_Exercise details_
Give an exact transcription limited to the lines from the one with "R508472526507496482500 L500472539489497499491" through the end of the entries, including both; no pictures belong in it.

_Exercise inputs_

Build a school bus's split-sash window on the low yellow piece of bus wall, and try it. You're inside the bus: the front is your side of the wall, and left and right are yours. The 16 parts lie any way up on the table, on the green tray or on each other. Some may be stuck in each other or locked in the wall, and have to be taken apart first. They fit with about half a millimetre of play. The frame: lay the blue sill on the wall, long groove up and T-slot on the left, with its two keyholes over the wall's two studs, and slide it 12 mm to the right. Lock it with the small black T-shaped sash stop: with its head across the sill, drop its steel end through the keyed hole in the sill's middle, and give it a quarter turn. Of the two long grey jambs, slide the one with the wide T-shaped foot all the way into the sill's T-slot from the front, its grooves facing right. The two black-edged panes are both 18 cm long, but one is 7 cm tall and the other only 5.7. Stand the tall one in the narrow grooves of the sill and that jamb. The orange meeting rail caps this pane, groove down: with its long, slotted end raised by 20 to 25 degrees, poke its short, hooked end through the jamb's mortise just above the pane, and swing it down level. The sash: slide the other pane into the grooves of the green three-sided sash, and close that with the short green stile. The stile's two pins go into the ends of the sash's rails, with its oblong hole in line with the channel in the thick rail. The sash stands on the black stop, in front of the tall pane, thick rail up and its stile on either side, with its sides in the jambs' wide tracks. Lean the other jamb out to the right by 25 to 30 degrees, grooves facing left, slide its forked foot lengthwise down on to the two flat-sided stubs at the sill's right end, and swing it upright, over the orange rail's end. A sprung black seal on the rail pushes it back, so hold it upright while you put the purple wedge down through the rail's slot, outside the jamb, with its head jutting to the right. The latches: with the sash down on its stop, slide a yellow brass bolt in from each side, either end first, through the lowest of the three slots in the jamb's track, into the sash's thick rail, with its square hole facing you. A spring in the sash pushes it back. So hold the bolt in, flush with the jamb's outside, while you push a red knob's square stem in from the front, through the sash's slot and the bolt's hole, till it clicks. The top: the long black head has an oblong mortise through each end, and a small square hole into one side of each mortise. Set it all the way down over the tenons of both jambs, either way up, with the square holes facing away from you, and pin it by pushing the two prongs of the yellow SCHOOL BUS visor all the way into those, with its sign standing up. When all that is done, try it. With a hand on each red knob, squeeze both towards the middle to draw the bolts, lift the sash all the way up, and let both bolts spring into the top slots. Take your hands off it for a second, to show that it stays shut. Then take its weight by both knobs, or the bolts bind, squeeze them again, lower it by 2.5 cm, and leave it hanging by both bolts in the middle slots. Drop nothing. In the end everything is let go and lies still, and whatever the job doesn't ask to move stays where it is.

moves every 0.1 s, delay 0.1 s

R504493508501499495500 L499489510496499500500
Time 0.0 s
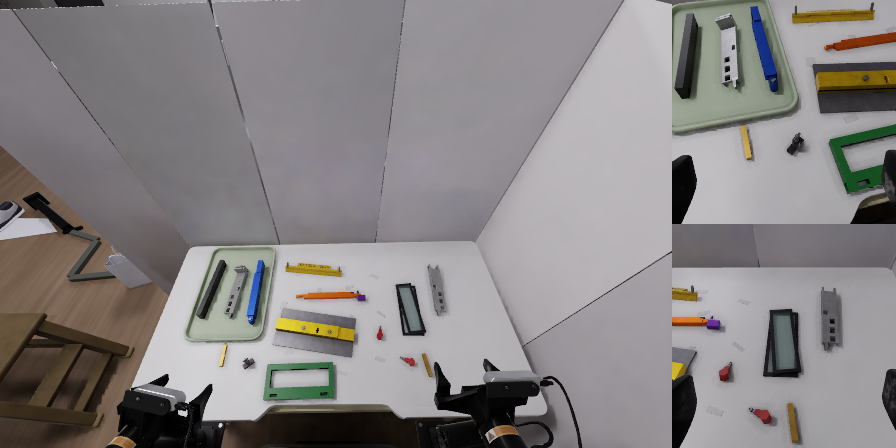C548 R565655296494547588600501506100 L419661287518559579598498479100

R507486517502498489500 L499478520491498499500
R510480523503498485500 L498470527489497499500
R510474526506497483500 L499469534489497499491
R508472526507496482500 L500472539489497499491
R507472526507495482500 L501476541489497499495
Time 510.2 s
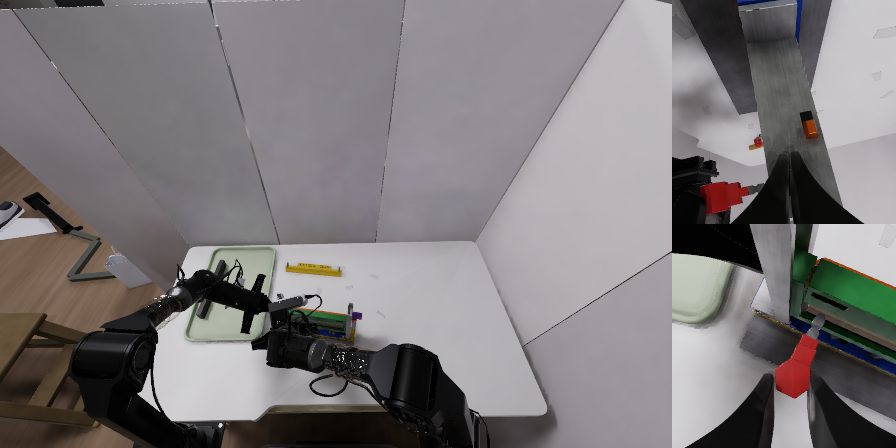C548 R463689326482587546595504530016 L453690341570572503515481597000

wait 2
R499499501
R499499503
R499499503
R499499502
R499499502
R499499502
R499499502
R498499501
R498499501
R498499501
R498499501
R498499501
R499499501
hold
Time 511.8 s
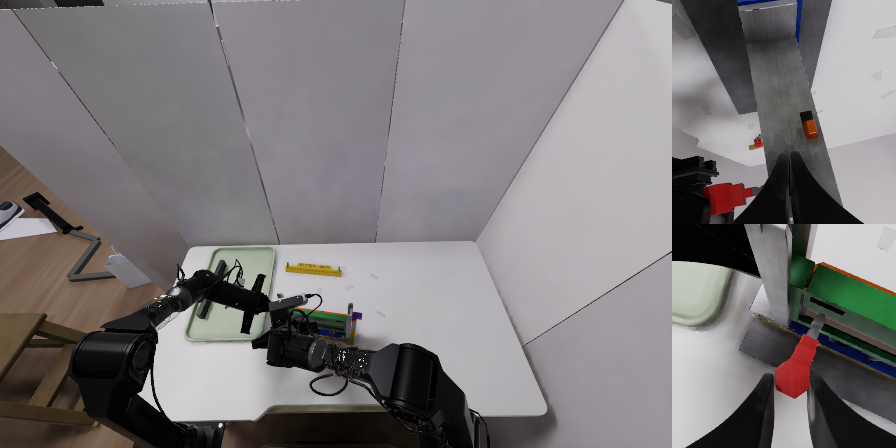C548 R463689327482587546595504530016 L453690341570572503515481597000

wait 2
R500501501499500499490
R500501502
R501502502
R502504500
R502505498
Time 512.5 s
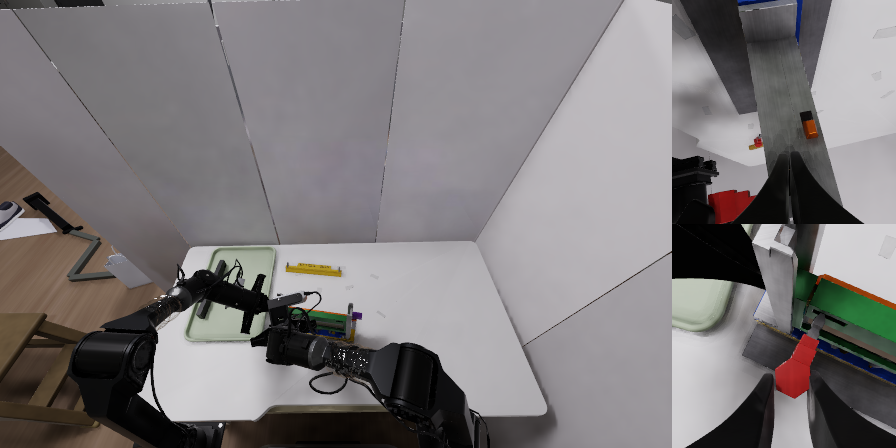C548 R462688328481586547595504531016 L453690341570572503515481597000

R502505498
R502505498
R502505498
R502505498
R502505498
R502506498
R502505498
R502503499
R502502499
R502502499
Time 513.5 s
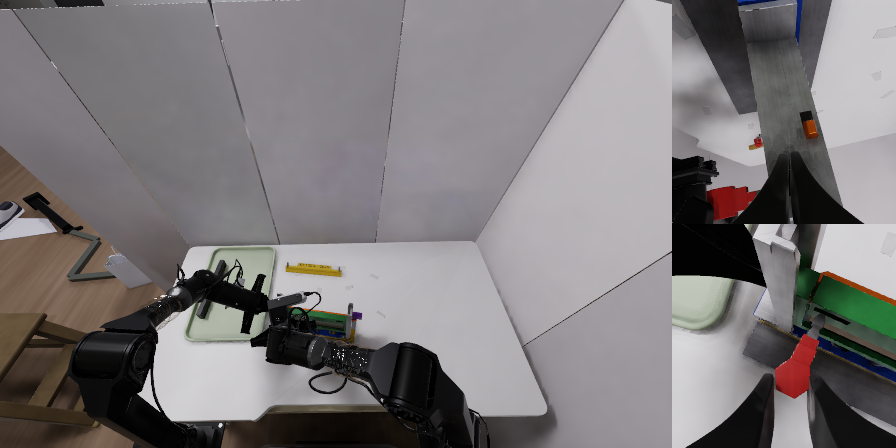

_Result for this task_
R508472526507496482500 L500472539489497499491
R507472526507495482500 L501476541489497499495
Time 510.2 s
C548 R463689326482587546595504530016 L453690341570572503515481597000

wait 2
R499499501
R499499503
R499499503
R499499502
R499499502
R499499502
R499499502
R498499501
R498499501
R498499501
R498499501
R498499501
R499499501
hold
Time 511.8 s
C548 R463689327482587546595504530016 L453690341570572503515481597000

wait 2
R500501501499500499490
R500501502
R501502502
R502504500
R502505498
Time 512.5 s
C548 R462688328481586547595504531016 L453690341570572503515481597000

R502505498
R502505498
R502505498
R502505498
R502505498
R502506498
R502505498
R502503499
R502502499
R502502499
Time 513.5 s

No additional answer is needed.